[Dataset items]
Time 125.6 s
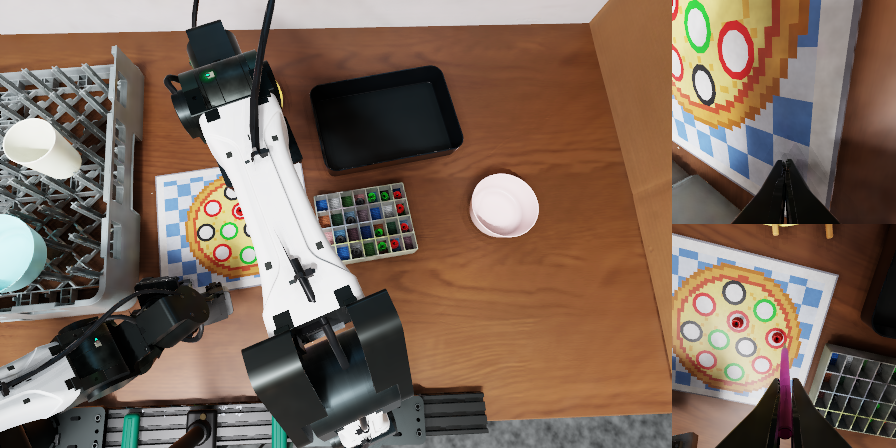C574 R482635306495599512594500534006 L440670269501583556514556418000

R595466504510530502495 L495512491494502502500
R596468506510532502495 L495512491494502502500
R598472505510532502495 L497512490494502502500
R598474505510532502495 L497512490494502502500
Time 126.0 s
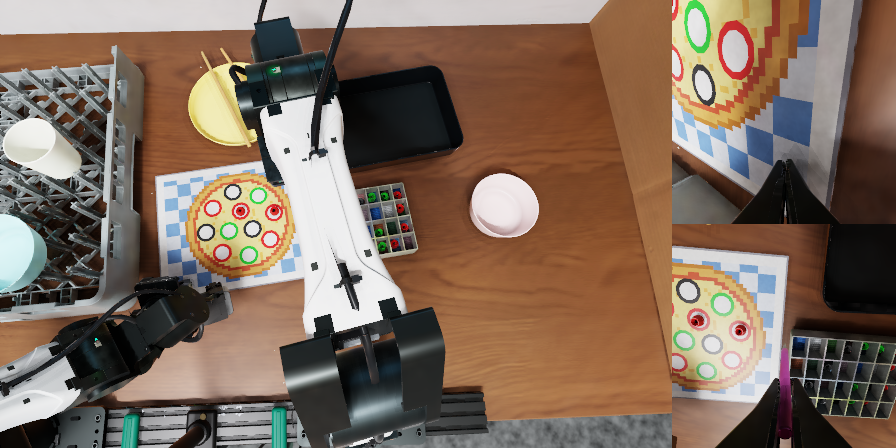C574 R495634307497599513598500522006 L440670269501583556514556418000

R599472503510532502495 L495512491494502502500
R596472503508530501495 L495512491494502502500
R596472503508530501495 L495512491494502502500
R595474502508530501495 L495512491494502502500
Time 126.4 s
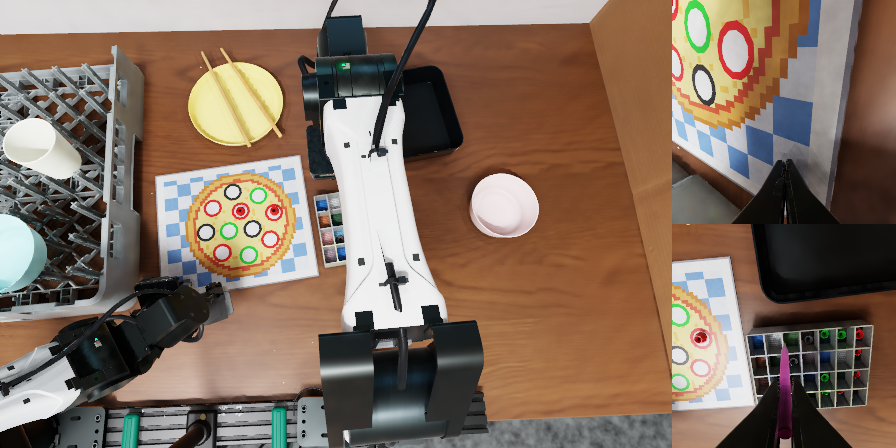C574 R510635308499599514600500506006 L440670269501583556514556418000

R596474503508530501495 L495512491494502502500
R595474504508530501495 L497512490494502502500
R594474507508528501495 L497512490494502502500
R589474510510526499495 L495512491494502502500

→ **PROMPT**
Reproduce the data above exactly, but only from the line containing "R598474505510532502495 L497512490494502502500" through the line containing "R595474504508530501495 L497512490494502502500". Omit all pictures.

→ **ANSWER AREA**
R598474505510532502495 L497512490494502502500
Time 126.0 s
C574 R495634307497599513598500522006 L440670269501583556514556418000

R599472503510532502495 L495512491494502502500
R596472503508530501495 L495512491494502502500
R596472503508530501495 L495512491494502502500
R595474502508530501495 L495512491494502502500
Time 126.4 s
C574 R510635308499599514600500506006 L440670269501583556514556418000

R596474503508530501495 L495512491494502502500
R595474504508530501495 L497512490494502502500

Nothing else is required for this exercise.